There are significant advantages to applying photovoltaic power generation to buildings, which can be seen in the following aspects: Building-integrated photovoltaic components can replace some building components, directly using the main structure of the building as the support structure for the photovoltaic components, without occupying additional building space and land resources, which also reduces the cost of the photovoltaic system.

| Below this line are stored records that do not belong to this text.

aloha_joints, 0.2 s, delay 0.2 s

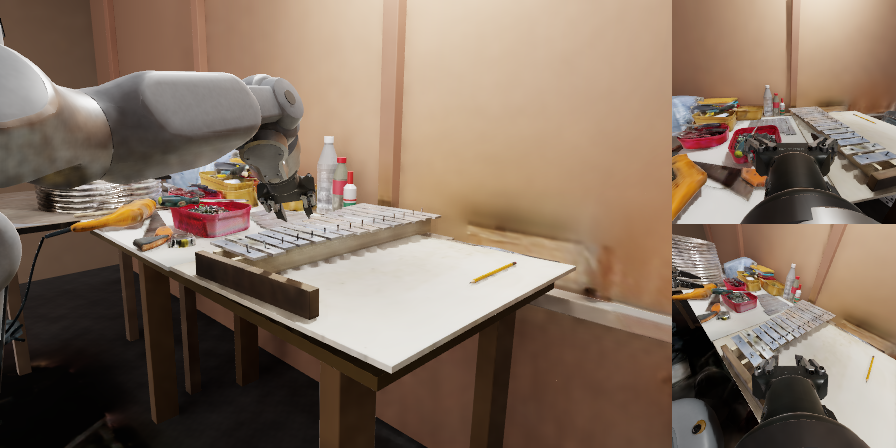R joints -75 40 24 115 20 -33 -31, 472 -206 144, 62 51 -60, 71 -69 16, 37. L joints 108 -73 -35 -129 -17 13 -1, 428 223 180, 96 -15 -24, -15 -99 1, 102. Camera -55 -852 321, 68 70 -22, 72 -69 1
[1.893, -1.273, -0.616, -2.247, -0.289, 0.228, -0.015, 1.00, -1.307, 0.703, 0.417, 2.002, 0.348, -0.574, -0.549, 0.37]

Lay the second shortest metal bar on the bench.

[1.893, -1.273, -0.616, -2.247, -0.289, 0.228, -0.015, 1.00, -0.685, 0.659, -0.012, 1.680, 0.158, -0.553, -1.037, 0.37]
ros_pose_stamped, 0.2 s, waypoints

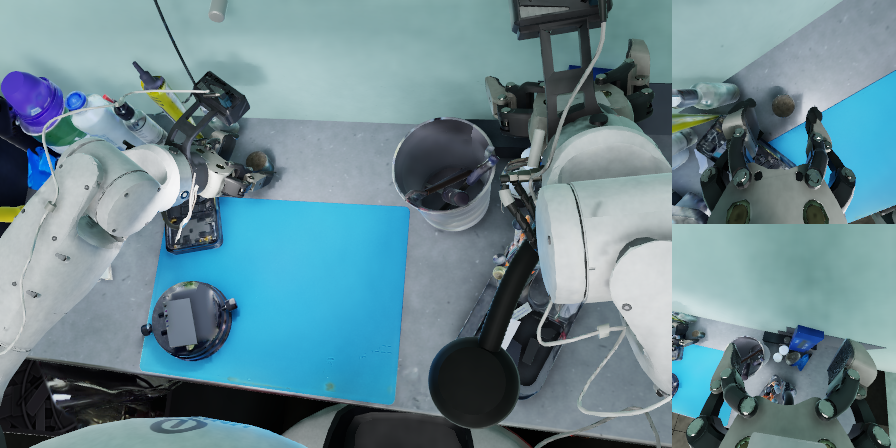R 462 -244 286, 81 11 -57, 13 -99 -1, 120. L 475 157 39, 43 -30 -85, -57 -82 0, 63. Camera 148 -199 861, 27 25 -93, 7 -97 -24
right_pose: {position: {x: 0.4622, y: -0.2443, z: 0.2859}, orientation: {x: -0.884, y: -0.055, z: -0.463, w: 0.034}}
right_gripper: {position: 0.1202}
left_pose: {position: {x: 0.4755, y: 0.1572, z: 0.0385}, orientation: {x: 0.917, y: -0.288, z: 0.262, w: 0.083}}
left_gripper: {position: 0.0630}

Generation and usage on-site eliminates the need for power transmission lines, saving investment in power plant transmission grids, and greatly reducing power loss in transmission and distribution. The daily/seasonal power generation of building-integrated photovoltaic systems can align with the peak demand periods of buildings, effectively reducing building electricity consumption. This is especially beneficial during high load periods in summer, alleviating pressure on the public power grid. Installing photovoltaic arrays on roofs, walls, and other building envelopes can significantly reduce the surface temperature of the building envelope structure while converting solar energy into electrical energy. This helps reduce cooling loads for indoor air conditioning.

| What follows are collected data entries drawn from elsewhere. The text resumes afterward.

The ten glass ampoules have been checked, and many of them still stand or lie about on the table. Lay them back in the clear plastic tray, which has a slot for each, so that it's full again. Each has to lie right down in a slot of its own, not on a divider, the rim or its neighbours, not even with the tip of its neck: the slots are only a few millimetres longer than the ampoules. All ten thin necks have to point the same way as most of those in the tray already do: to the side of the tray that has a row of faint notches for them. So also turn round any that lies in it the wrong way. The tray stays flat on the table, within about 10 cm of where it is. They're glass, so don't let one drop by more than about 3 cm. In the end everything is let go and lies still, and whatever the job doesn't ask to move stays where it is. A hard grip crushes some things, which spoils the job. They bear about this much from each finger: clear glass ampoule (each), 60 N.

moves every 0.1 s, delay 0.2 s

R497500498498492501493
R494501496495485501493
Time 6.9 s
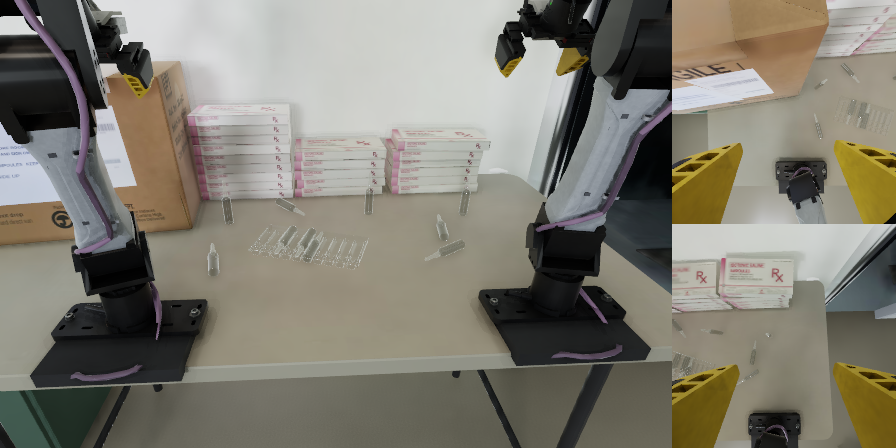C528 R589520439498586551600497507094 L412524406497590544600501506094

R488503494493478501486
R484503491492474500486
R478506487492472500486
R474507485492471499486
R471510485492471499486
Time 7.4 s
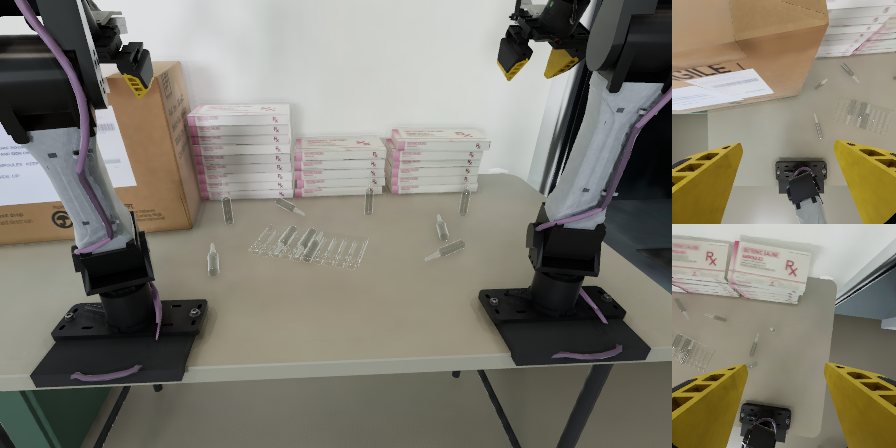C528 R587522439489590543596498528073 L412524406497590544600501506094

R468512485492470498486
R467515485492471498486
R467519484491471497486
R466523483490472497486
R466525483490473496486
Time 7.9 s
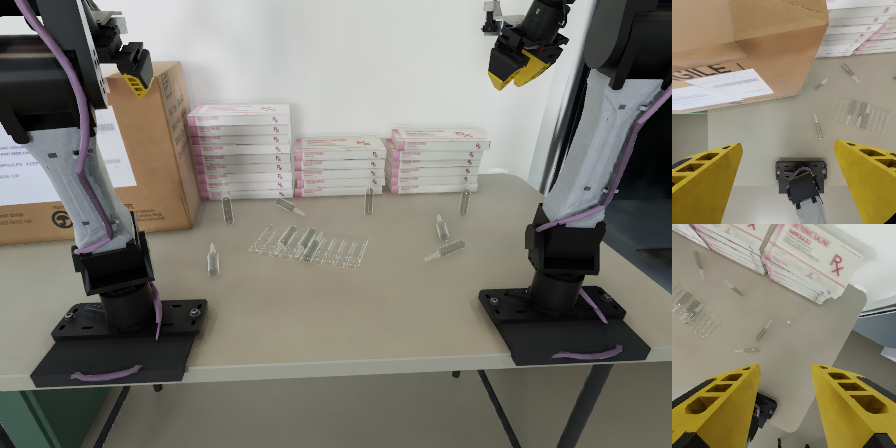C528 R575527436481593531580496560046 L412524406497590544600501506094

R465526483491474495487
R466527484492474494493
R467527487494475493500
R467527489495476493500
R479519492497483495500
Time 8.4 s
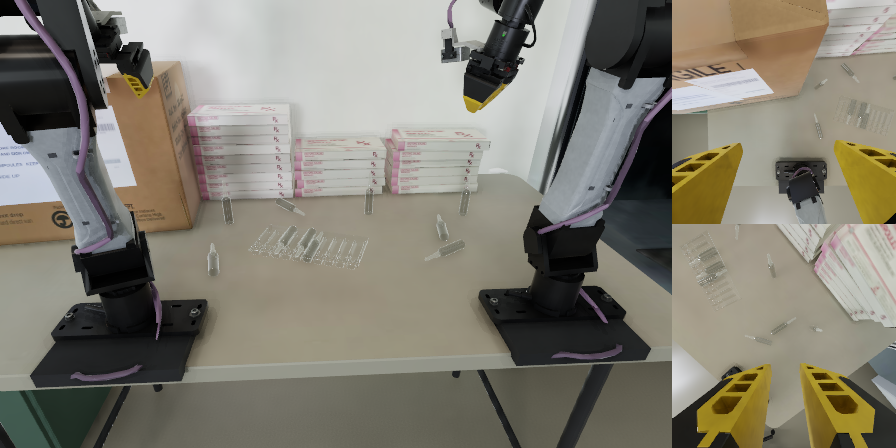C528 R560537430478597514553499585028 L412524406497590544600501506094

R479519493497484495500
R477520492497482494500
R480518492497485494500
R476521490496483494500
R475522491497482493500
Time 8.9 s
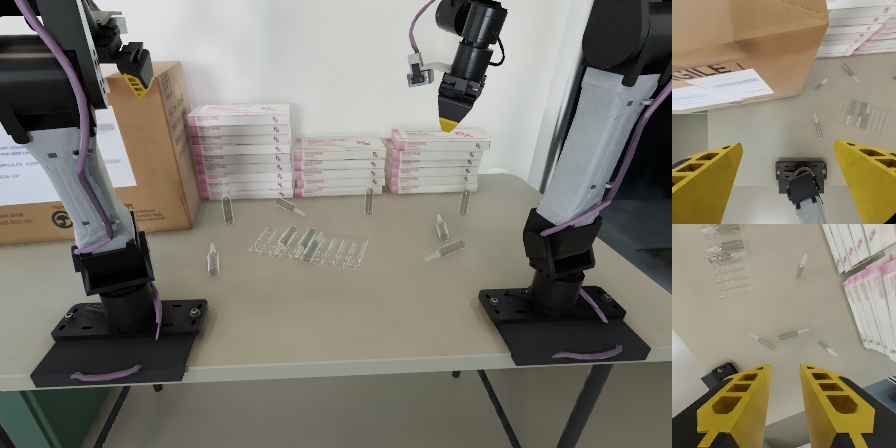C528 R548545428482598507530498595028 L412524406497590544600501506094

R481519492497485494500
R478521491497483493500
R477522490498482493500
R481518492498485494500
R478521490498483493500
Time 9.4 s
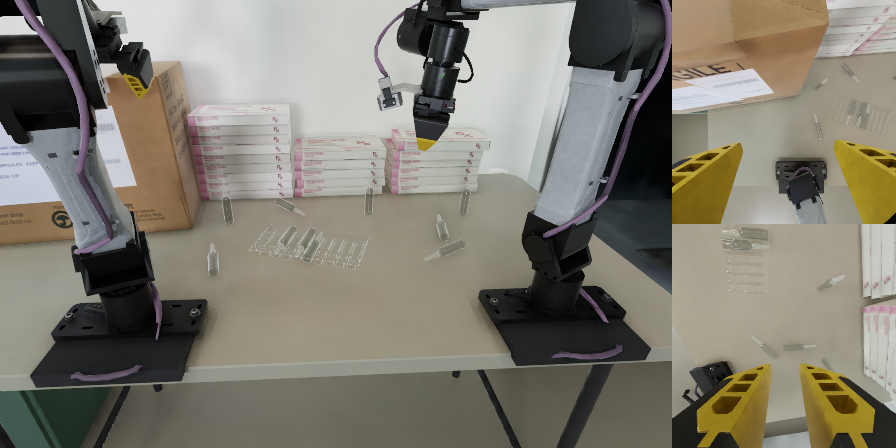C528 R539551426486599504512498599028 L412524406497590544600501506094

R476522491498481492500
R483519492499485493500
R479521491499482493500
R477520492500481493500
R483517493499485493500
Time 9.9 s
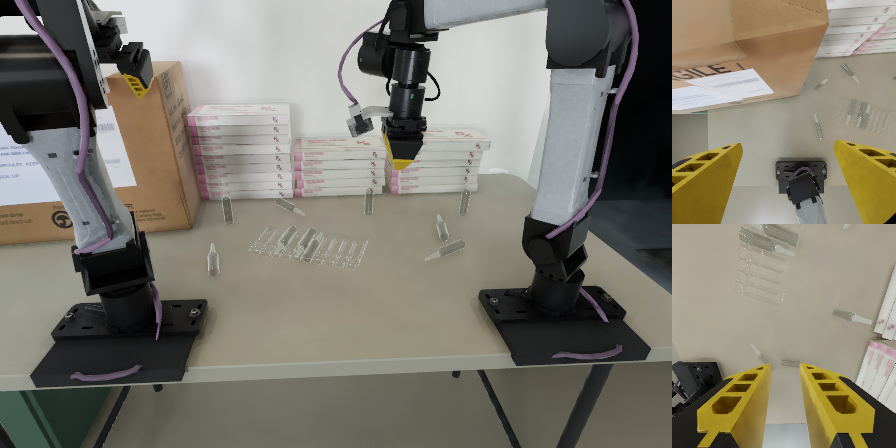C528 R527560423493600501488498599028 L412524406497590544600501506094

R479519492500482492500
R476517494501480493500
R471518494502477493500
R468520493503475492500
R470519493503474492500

(1) Enhancing the aesthetic appeal of buildings. The unique aesthetic characteristics of photovoltaic components, such as color, geometry, and texture, can influence the overall appearance of buildings. When exposed to sunlight, the position and type of photovoltaic components can create different light and shadow effects, colors, and transparencies, creating a distinctive style and aesthetic appeal for buildings.

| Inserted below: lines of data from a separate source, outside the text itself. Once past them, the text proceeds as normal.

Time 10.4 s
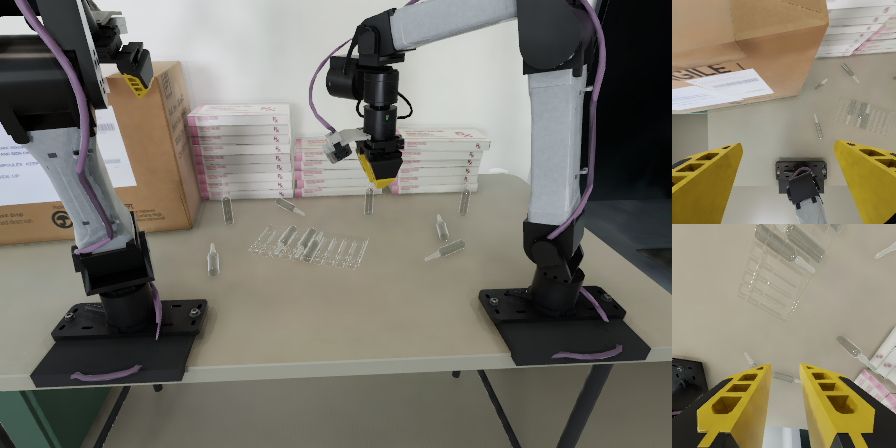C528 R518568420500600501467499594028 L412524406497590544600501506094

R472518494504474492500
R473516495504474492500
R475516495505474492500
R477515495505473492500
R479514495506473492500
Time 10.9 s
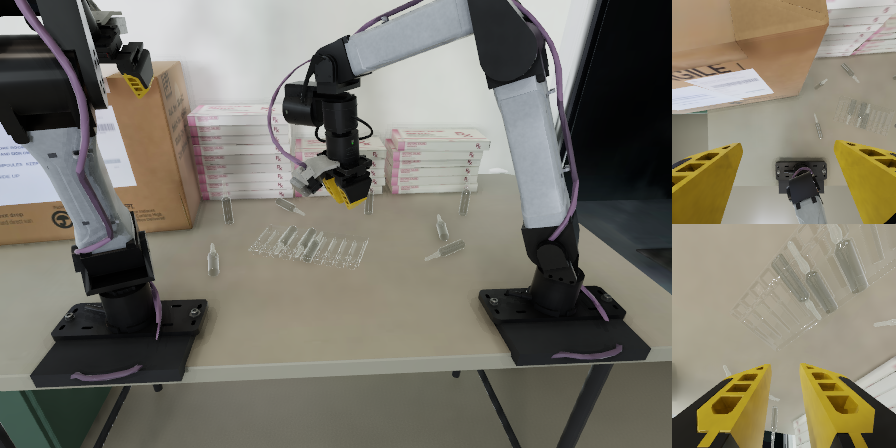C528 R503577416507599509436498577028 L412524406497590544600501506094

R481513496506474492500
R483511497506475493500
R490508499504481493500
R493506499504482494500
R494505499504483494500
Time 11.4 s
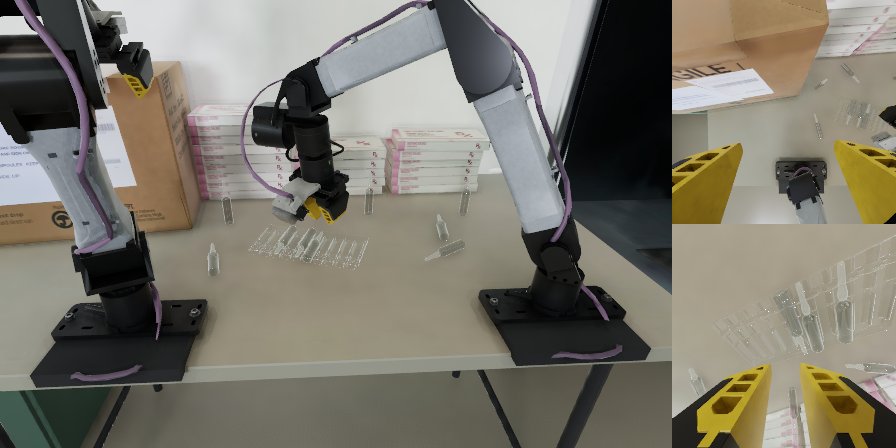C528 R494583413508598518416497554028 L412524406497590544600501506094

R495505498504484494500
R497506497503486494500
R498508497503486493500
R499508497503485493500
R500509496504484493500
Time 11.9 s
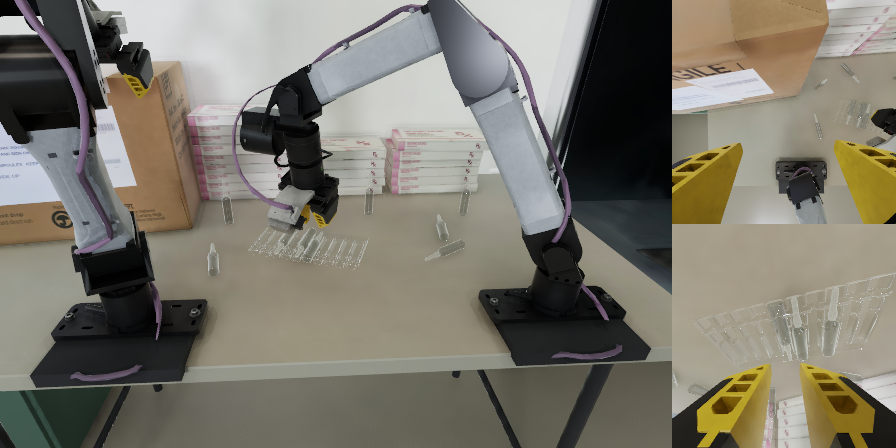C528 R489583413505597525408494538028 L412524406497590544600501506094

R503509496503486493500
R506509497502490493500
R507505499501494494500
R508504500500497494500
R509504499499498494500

Matching the scale of photovoltaic systems with the size of building components is essential to better integrate the photovoltaic system with the structure and enhance the overall visual experience of the building. For example, the Kaohsiung Dragon Tiger Sports Stadium utilizes the color, texture, and scale of crystalline silicon photovoltaic components to create a sense of scale from dragon scales, dragon bones to a soaring dragon, creating a proportional effect from the specific to the overall.
By arranging cadmium telluride photovoltaic modules in contrast to glass, ordinary glass curtain walls are arranged horizontally, while cadmium telluride photovoltaic curtain walls are angled with the glass curtain walls, creating a simple vertical line arrangement. The east-west facing scales cleverly separate the photovoltaic glass from ordinary glass, increasing the amount of sunlight received from the south and enhancing power generation. At the same time, by utilizing the space created by the east-west facing design, ventilation louvers are incorporated, creating a visually dynamic arrangement of photovoltaic glass. The overall appearance of the building has a unique three-dimensional effect, with the photovoltaic glass complementing the ordinary glass.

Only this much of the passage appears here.